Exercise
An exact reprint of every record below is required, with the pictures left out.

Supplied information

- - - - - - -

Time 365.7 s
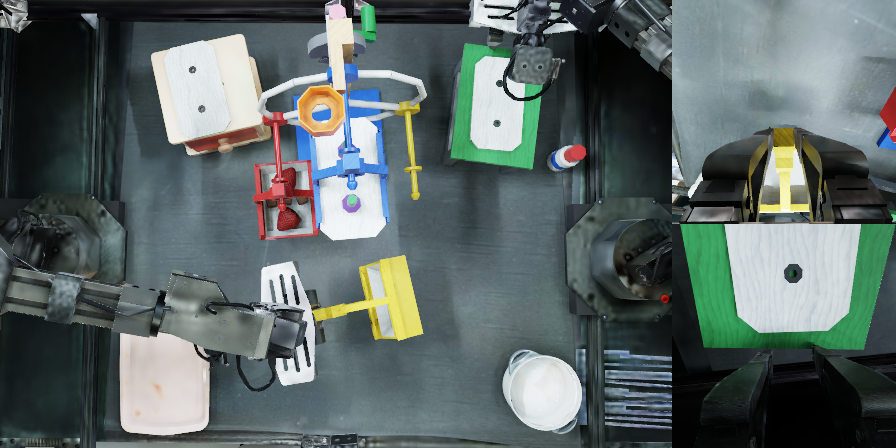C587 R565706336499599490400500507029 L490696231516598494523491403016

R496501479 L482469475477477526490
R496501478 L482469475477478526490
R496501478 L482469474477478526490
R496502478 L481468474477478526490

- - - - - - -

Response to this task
Time 365.7 s
C587 R565706336499599490400500507029 L490696231516598494523491403016

R496501479 L482469475477477526490
R496501478 L482469475477478526490
R496501478 L482469474477478526490
R496502478 L481468474477478526490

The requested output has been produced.